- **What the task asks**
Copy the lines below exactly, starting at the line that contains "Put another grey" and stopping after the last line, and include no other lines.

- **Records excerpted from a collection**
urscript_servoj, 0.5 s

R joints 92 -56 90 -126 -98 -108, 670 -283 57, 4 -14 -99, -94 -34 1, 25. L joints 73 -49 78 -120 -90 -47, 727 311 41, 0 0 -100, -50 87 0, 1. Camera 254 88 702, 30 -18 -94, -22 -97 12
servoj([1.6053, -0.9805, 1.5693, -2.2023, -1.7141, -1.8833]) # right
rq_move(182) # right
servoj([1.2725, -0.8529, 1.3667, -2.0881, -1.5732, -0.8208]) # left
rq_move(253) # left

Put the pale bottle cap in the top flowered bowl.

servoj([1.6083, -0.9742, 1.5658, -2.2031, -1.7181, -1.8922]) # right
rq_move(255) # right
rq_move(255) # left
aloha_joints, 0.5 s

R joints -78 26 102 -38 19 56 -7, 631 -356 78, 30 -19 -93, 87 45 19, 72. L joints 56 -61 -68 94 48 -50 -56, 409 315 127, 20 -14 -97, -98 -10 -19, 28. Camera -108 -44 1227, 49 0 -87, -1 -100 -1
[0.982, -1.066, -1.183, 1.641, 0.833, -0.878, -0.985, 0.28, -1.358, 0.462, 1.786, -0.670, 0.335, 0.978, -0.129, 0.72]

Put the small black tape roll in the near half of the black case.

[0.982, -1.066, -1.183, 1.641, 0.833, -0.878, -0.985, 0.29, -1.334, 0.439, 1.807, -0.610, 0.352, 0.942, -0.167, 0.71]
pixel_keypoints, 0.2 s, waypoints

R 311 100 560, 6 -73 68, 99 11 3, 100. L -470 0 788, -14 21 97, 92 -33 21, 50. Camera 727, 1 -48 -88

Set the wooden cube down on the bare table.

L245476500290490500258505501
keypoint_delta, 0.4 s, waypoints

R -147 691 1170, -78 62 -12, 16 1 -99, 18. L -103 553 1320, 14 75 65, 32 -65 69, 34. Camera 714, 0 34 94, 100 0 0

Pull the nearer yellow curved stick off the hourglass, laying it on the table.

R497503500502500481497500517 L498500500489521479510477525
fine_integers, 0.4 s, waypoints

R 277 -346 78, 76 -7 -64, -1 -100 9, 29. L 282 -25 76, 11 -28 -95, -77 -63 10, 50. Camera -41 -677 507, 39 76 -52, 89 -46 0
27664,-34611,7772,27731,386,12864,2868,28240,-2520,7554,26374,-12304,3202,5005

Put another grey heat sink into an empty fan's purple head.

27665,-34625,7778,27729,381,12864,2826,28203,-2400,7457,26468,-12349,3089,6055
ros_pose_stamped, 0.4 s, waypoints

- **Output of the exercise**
Put another grey heat sink into an empty fan's purple head.

27665,-34625,7778,27729,381,12864,2826,28203,-2400,7457,26468,-12349,3089,6055
ros_pose_stamped, 0.4 s, waypoints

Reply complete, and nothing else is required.